Salander was not amused.
"I'm heading back to Millennium. We need to work out the publishing schedule of Dag's book."
She glared at his backside. The scene felt entirely too domestic to her. Here she was, with a cat sitting on her counter and Blomkvist making an omelet while she just leaned on the counter trying to figure out how the hell things got this far.
The cat followed her out of the kitchen, hoping up onto the window seat where it could watch her click through her laptop. The last Wi-Fi hit had been at 12:18pm the previous day. Battery dead? She sipped her coffee, skimming through all the file monitors. None of them had been tripped either. Salander saw no reason for the sudden lack of activity. Her presence on his computer was completely undetectable. It was completely baffling.
Blomkvist's head poked through the archway leading into the kitchen. "Do you want anything?" She shook her head, shutting the laptop again. Then she remembered the laptop she'd pilfered from Millennium. She drained her mug, leaving it on the coffee table. In the bedroom she haphazardly shoved a pair of boxing gloves and a change of close into a gym bag.
She carried the laptop into the living room, putting it on the end table next to one of her pop can ashtrays. She looked over and found the cat with its head stuck all the way down into her coffee mug.

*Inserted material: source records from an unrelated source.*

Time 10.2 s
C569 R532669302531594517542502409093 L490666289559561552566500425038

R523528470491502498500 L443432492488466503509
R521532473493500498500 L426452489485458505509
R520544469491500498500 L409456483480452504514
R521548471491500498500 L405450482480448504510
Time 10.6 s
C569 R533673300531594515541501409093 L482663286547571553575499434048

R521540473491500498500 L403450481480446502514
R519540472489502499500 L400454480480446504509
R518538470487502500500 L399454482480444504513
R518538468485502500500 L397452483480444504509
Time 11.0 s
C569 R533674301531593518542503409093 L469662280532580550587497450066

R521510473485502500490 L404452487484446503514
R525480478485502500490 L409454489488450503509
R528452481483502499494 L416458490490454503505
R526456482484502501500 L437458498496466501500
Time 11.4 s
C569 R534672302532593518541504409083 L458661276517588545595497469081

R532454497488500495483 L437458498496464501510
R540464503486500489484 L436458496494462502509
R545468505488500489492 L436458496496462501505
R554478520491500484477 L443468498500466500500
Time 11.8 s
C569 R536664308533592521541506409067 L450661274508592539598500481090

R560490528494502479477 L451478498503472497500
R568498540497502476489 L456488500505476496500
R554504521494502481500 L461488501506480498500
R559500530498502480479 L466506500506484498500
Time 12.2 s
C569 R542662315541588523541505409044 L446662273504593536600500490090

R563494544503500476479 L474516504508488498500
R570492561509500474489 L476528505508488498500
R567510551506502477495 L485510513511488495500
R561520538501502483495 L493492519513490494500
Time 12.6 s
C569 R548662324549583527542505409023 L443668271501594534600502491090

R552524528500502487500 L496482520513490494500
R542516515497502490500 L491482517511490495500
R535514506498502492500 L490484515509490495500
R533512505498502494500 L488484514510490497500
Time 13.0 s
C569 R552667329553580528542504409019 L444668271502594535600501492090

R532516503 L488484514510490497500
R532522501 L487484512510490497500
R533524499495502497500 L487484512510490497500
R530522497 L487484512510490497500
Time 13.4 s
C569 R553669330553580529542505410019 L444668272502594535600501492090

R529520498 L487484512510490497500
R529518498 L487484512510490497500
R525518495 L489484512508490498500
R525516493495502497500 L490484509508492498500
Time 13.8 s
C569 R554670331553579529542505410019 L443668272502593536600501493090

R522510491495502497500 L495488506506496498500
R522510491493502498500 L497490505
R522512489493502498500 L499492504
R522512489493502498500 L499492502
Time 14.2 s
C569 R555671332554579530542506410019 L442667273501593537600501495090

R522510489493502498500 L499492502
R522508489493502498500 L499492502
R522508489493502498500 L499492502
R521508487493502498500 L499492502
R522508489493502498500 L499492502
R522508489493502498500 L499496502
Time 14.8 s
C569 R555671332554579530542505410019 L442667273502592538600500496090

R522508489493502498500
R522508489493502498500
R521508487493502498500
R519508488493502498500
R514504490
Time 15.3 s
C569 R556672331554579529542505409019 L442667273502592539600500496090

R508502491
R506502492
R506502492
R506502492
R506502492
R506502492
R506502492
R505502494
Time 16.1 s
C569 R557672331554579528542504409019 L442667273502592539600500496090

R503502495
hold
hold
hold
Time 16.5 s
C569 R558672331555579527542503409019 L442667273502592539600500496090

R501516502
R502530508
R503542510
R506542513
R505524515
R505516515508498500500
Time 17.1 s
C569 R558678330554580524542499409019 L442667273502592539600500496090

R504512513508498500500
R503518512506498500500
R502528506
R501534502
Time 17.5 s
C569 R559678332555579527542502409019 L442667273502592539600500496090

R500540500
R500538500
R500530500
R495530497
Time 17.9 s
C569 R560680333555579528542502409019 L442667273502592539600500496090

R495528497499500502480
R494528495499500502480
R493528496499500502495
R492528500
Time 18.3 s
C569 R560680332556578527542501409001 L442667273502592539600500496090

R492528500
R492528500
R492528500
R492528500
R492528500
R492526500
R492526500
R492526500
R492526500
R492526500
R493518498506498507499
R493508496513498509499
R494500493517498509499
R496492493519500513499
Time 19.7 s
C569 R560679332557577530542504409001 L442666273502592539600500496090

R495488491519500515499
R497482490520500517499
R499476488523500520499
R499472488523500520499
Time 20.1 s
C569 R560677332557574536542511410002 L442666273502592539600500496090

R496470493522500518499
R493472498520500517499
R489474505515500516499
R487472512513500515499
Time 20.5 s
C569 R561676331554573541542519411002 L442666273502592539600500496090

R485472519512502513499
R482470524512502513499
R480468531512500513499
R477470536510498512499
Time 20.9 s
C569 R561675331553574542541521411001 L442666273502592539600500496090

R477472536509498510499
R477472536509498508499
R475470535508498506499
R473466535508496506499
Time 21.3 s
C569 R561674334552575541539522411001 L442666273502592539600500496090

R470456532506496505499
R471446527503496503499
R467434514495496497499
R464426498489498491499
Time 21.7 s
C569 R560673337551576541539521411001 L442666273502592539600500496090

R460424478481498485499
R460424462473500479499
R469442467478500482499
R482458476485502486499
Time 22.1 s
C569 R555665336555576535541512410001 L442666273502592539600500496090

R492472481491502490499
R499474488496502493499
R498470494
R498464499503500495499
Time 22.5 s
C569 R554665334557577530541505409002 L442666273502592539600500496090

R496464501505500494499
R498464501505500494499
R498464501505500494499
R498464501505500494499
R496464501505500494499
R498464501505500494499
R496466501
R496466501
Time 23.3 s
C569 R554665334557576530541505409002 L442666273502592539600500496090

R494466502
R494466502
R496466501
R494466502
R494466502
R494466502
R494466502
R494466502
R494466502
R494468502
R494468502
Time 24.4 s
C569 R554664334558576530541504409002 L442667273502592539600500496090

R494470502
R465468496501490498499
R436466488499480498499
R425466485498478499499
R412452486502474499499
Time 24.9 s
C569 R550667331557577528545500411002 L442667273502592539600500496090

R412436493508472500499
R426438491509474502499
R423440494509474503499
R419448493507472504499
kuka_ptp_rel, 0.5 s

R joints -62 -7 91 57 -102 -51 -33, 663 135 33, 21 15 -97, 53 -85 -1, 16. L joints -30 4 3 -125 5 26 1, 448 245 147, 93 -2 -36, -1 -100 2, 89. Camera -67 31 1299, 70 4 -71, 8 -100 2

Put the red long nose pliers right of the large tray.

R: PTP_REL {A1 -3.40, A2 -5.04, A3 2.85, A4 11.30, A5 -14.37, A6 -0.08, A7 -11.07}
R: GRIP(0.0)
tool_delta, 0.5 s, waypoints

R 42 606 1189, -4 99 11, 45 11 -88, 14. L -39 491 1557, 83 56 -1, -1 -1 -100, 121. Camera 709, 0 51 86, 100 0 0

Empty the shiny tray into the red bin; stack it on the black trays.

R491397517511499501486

"God you're fucking weird." The cat yanked its head out of the mug at the sound of her voice, tilting its head to one side as if saying, 'Yes, I know.'
"Get off the ropes, he's going to-"
Thock! Paolo cursed, watching one of his trainee's slip dazed through the ropes of the boxing ring onto the concrete floor. He grabbed the boy by the arm, dragging him over to one of the stools lined up against the wall. He'd have a good mark on his jaw, but it didn't look like a hit worthy of a concussion.
"I told you to stay in the center of the ring. Go ice up for a bit and then do some footwork drills before you clear out."
The boy, Assef, looked up at him with a murderous glance said nothing, kicking a pail clear across the room as he walked off to the locker rooms.
"Yeah, well listen to your coaches when they tell you something." Paolo muttered under his breath, watching as the victor of that bought went on to pummeling the bags. In retrospect, he supposed that it wasn't the most ideal match-up, but his goal had been to teach Assef to just move. The boy could throw a decent punch, but against a pressure boxer like Myca he'd have to adapt accordingly. At least that was Paolo's plan for the aspiring fighter.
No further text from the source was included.